The proposal was not adopted. However, in light of the present, still-developing situation, it’s worth reconsidering. Although Israel boasts of being Startup Nation, in effect civil society finds it difficult to adopt and implement standards relating to cybersecurity.
The National Cyber Directorate finds it difficult to force civilian companies to improve their protective capabilities, despite the repeated warnings. There are companies that adopt the guidelines, but there are also quite a few instances of companies that don’t heed the warnings. That’s what happened, for example, with the Atraf server.
The directorate claims that cooperation with the public is good and that 73 percent of its advice and warnings to companies are accepted. At the same time, Unna believes that when it comes to adopting the guidelines, there is a need for legislation. The thing is that in Western democracies, not every problem can by solved by means of a law.

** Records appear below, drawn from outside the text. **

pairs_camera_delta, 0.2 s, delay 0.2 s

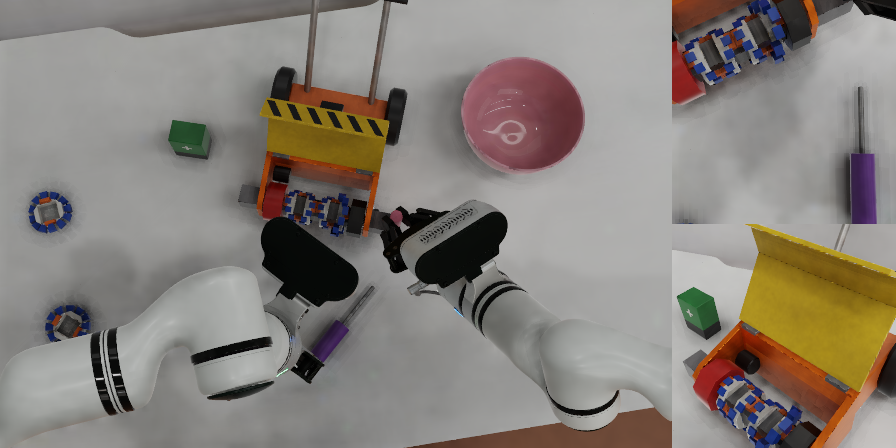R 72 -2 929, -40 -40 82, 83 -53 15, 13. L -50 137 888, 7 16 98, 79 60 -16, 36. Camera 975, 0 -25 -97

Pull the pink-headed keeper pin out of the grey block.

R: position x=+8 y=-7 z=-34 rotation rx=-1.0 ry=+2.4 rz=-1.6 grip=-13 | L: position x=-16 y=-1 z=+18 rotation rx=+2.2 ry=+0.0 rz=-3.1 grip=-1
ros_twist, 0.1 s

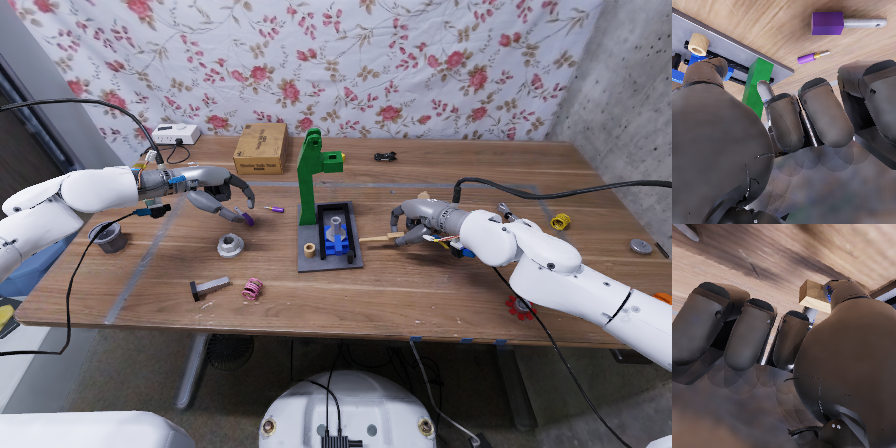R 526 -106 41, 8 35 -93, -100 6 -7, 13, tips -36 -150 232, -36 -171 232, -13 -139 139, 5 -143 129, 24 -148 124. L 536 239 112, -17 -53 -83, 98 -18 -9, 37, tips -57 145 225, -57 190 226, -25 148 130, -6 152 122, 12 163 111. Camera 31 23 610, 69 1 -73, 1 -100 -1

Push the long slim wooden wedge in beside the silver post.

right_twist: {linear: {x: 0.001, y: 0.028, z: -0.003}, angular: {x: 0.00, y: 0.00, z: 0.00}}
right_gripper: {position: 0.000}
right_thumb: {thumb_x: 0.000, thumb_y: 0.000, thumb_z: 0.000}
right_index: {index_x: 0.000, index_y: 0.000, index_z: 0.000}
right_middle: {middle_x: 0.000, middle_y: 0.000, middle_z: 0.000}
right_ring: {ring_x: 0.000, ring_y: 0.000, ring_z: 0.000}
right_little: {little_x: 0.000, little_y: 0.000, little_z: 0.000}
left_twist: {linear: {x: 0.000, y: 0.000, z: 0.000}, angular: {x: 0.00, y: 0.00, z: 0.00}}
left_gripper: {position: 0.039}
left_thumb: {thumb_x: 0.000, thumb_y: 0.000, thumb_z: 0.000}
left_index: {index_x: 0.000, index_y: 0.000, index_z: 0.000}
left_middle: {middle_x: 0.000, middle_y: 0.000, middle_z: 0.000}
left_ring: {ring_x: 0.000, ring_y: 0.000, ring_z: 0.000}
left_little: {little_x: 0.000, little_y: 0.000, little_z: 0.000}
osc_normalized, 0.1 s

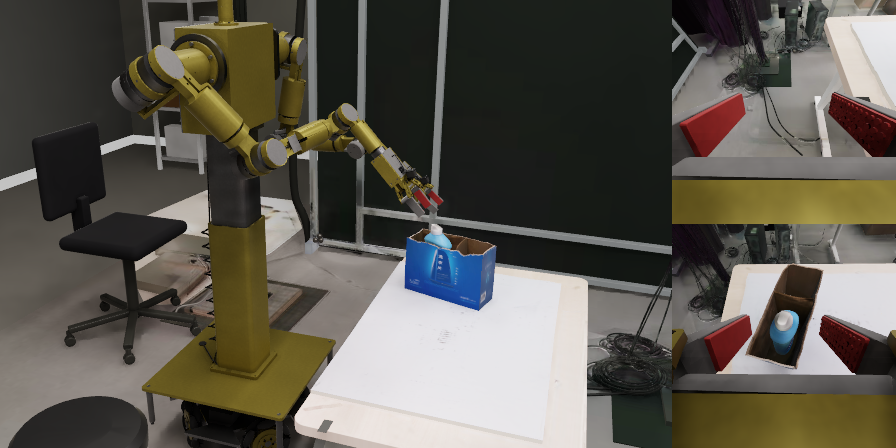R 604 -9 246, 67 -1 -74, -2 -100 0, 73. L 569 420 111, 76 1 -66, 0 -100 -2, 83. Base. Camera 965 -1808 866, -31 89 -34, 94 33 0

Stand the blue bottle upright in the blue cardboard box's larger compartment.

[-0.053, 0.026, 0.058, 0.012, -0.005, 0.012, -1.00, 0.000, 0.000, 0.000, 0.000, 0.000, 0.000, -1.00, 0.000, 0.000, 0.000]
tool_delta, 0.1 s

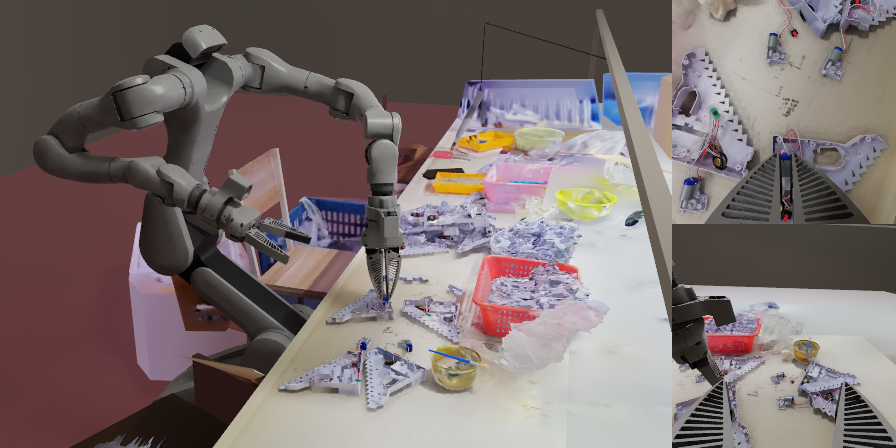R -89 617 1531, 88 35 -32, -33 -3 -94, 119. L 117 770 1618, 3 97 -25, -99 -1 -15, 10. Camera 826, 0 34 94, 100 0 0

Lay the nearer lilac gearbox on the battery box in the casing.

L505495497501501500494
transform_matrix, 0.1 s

Thus, it seems the time has come for Israel to decide whether it wants truly effective protection for the entire civilian domain, or whether it is satisfied with much less. It’s worth considering whether to restore responsibility for gathering information regarding critical and noncritical infrastructure to the Shin Bet. Alternatively, we could adopt the U.S. model, reduce the number of critical infrastructure facilities and decide that in free and capitalist Israel, the private sector is responsible.
And there is another possible solution: Perhaps the defense establishment should overcome its Pavlovian conditioning and refrain from cyberattacks against Iran’s civil society. That won’t prevent ransomware or trolling attacks, but the friction in cyberspace with Iran would definitely be reduced.
Israel must not continue to add fuel to the cyberwarfare fire, because the attacks will only continue to increase. The National Cyber Directorate is an operational body, and therefore the person who must make a diplomatic-strategic decision on the issue and demonstrate courageous leadership is Prime Minister Bennett.